Eclipsing binary (EB) systems enable precise measurements of stellar masses and radii with minimal model-based assumptions. For this reason, they are ideal objects to benchmark models of stellar evolution. There are relatively few of these systems known at young ages (t < 300 Myr), and as such, there are few reliable benchmarks that are capable of constraining models of pre-main sequence evolution. For this reason, and because pre-main sequence evolution is complicated, there is significant disagreement between models and existing benchmarks, and between different model suites themselves.
This discrepancy highlights that there are physical processes taking place during the formative years of a star’s life that we do not understand, and that current models are unable to capture. They are probably associated to some degree with stellar magnetic fields and star spots. The impact of this short coming is far reaching too – the precision of exoplanet measurements around young stars is limited by our understanding of the stellar host. (See my THYME work as to why we might care about young planets.)

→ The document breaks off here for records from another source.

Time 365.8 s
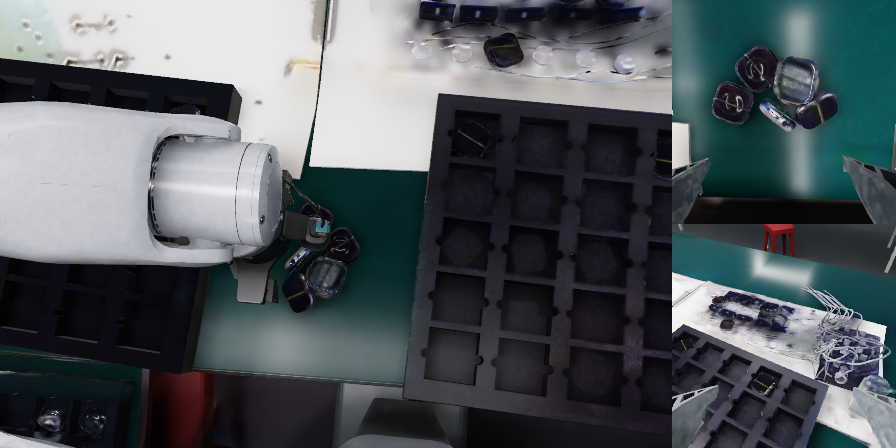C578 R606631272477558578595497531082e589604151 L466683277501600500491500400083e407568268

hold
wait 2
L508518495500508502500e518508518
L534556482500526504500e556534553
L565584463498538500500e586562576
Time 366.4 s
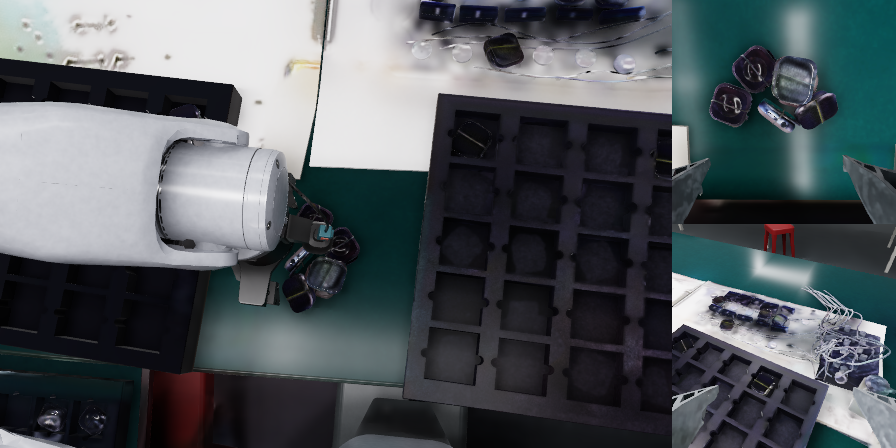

I am working to establish an empirical mass-radius relation across the pre-main sequence using eclipsing binaries. With this work I hope to inform the next generation of stellar evolution models and provide precise relations that will improve the accuracy of exoplanet characterization in young systems. Analyzing these systems necessarily requires confronting the effect of star spots and stellar magnetism. The TESS mission is enabling this work by finding, essentially every near-by short-period eclipsing binary.

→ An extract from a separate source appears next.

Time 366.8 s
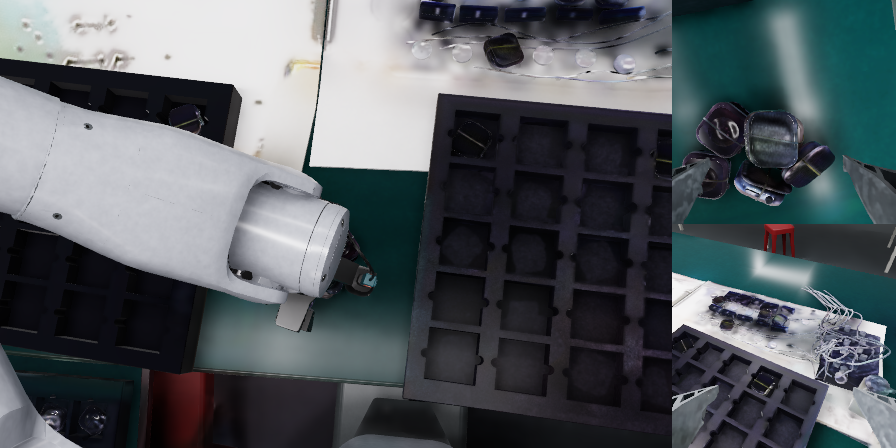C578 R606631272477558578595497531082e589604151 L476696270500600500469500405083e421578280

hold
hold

In the first paper in this series, I have studied TOI 450, a low-mass EB in the 40 Myr Columba association. In the description below I discuss how we confirmed it was a member of Columba, how we modeled the system to include the effect of star spots, and finally, how our measurements compare to models.
A link to the submitted paper can be found here.
TThe Columba association has a complicated membership history. Many sources, once claimed to be members, have since been ruled out. We wanted to be positive of TOI 450’s membership so we ran the trusty FriendFinder (which you can read more about here). The following three figures summarize the results. First, on the sky, we see a dense collection of stars that are co-distant and co-moving with our binary. Second, we find a majority of these stars are co-moving along the radial direction as well, meaning they share the same motion through the galaxy that was inherited from their parent molecular cloud. And lastly, while contaminated with field stars, we find a sequence of stars that fall along the 40 Myr isochrone. The vast majority of these co-moving members are well-established Columba members, so our work is done! We confirmed TOI 450 is a Columba member and we can now inherit all the precise measurements that come with belonging to a rich stellar ensemble. In our case, we’re mostly interested in age.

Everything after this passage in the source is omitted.